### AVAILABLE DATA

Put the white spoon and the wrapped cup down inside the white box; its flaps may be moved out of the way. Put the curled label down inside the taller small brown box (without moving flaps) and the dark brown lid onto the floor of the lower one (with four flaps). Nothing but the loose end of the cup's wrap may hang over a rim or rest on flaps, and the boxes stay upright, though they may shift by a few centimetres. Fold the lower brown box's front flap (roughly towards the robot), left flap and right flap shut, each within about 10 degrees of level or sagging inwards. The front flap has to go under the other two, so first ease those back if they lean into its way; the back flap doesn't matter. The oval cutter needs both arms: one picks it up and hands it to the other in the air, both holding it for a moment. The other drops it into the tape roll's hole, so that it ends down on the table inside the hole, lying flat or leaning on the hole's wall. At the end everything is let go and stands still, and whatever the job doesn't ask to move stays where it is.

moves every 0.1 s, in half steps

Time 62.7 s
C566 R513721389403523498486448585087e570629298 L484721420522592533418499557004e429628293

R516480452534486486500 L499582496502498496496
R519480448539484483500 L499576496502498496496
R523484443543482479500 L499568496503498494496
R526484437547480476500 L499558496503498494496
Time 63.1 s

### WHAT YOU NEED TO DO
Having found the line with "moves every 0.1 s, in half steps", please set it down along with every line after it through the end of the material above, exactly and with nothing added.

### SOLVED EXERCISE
moves every 0.1 s, in half steps

Time 62.7 s
C566 R513721389403523498486448585087e570629298 L484721420522592533418499557004e429628293

R516480452534486486500 L499582496502498496496
R519480448539484483500 L499576496502498496496
R523484443543482479500 L499568496503498494496
R526484437547480476500 L499558496503498494496
Time 63.1 s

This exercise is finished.